- D3.544 - Allergic biomarkers and clinical outcomes in lung cancer patients treated with immune checkpoint inhibitors: a pilot study

Type 2 inflammation biomarkers may influence response and immune-related adverse events (irAEs) to immune checkpoint inhibitors (ICI), but their role in lung cancer remains poorly characterized

Retrospective pilot study including 13 patients with advanced lung cancer receiving ICI-based therapy (pembrolizumab-chemotherapy, n=7; durvalumab-consolidation, n=3; pembrolizumab-monotherapy, n=3). Baseline assessments included total IgE, serum tryptase, aeroallergen skin prick tests, FeNO, peripheral eosinophils, LDH, neutrophil-to-lymphocyte ratio (NLR), Charlson index, PD-L1 expression, and molecular profiling (KRAS, TP53). Clinical outcomes included objective response rate (ORR), progression-free survival (PFS), and irAEs. Spearman correlations assessed biomarker associations.

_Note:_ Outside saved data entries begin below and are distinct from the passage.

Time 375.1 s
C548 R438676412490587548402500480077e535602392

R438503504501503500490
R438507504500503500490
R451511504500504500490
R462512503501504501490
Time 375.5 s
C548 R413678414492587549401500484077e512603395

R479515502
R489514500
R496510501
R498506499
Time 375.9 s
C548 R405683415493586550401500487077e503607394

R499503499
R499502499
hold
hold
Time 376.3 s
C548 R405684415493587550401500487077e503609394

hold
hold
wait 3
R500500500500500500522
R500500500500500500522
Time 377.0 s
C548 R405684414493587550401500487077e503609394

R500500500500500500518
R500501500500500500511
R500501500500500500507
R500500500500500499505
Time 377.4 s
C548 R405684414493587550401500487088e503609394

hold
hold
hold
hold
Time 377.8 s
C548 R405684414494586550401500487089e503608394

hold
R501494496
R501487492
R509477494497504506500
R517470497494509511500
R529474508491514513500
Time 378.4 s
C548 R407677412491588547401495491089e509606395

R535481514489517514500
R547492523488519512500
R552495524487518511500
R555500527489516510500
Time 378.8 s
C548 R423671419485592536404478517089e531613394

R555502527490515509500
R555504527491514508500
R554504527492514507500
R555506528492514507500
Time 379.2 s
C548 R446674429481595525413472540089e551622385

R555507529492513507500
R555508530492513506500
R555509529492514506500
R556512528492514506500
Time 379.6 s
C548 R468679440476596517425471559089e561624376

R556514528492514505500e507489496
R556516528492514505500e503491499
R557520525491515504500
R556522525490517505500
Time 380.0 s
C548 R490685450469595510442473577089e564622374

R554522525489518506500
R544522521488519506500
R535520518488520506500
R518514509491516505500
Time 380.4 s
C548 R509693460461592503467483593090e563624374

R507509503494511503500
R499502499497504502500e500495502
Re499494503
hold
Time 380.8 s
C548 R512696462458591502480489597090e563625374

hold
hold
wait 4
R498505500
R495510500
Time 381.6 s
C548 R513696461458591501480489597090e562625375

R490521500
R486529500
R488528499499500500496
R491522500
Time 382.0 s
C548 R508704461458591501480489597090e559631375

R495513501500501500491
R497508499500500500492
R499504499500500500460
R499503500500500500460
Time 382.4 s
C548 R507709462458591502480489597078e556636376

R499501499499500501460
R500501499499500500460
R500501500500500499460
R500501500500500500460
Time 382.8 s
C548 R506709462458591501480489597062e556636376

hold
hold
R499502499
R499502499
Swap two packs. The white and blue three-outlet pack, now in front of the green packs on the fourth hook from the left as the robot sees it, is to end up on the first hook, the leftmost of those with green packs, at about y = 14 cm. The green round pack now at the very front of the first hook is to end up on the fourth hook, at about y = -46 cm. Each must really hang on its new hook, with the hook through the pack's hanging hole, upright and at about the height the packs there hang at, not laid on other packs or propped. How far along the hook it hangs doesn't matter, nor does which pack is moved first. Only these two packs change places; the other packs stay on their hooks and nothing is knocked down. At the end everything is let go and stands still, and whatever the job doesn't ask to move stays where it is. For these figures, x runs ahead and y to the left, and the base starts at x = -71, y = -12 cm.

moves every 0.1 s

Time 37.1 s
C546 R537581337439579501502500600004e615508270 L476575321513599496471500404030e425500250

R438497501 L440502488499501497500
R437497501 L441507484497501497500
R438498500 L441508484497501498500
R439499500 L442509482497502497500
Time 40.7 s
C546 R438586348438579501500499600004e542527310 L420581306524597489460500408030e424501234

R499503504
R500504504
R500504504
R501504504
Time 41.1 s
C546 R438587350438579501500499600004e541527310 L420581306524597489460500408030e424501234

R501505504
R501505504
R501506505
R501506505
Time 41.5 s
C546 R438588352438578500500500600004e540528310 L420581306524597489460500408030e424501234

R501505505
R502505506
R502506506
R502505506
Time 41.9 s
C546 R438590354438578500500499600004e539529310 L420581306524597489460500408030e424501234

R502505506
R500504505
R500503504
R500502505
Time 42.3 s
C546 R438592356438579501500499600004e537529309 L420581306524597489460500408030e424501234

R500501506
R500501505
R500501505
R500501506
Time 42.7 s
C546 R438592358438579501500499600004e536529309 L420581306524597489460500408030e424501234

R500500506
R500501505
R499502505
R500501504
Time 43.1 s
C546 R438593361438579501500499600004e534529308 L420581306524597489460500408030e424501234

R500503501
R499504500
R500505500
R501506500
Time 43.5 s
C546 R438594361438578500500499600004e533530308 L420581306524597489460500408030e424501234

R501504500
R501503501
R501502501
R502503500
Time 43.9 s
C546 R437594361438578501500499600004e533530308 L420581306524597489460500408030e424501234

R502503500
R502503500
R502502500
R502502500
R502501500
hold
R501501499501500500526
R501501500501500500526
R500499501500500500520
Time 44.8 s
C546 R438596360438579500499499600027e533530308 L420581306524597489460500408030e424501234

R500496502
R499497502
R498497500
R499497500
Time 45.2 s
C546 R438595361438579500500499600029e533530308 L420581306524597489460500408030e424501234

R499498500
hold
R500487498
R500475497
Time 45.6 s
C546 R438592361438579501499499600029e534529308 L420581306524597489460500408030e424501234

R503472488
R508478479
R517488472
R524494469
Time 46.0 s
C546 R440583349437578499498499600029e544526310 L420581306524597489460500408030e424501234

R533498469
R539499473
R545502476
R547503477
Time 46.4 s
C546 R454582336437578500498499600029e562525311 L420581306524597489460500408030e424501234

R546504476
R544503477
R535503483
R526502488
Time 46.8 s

Median age 65 years (range 50-78); 85% male; ECOG 0-1: 77%; median Charlson: 3. Histology: adenocarcinoma 62%, small-cell 15%, others 23%. KRAS mutations: 50% (6/12 tested); TP53: 46% (6/13); concurrent: 8% (1/13). PD-L1 ≥50%: 33%; 1-49%: 17%; <1%: 50%. LIPI: good 46%, intermediate 38%, poor 15%. Median baseline IgE: 33.8 IU/mL (range 5.49->5000); tryptase: 4.96 µg/L; FeNO: 23 ppb; eosinophils: 190 cells/µL; NLR: 2.94; LDH: 237 U/L. Aeroallergen sensitization: 31% (4/13). One patient had extremely elevated IgE (>5000 IU/mL) with an occupational asthma history. IgE correlated positively with Charlson (ρ=0.62, p=0.024) and negatively with NLR (ρ=-0.57, p=0.044). No associations were observed between allergic biomarkers and KRAS/TP53 status, LIPI, or PD-L1 expression. Clinical outcomes: ORR 83% (10/12 evaluable); 2 complete responses, 8 partial responses. Median PFS: 17.3 months (95%CI not reached due to sample size). Grade ≥2 irAEs occurred in 38% (5/13): pneumonitis (n=1), polyneuropathy (n=1), cytopenias (n=3). No significant associations were identified between baseline allergic biomarkers and tumor response (p>0.05) or irAE incidence, though limited sample size precluded definitive conclusions.

In this exploratory pilot study, elevated IgE was associated with greater comorbidity and, paradoxically, lower systemic inflammation (NLR), suggesting potential interactions between the allergic phenotype and host factors. Despite high ORR and encouraging PFS, no relationship was observed between type 2 biomarkers and treatment outcomes. These preliminary findings warrant validation in larger cohorts to determine whether integrating allergic, genetic, and inflammatory biomarkers can improve predictive models for ICI efficacy and safety.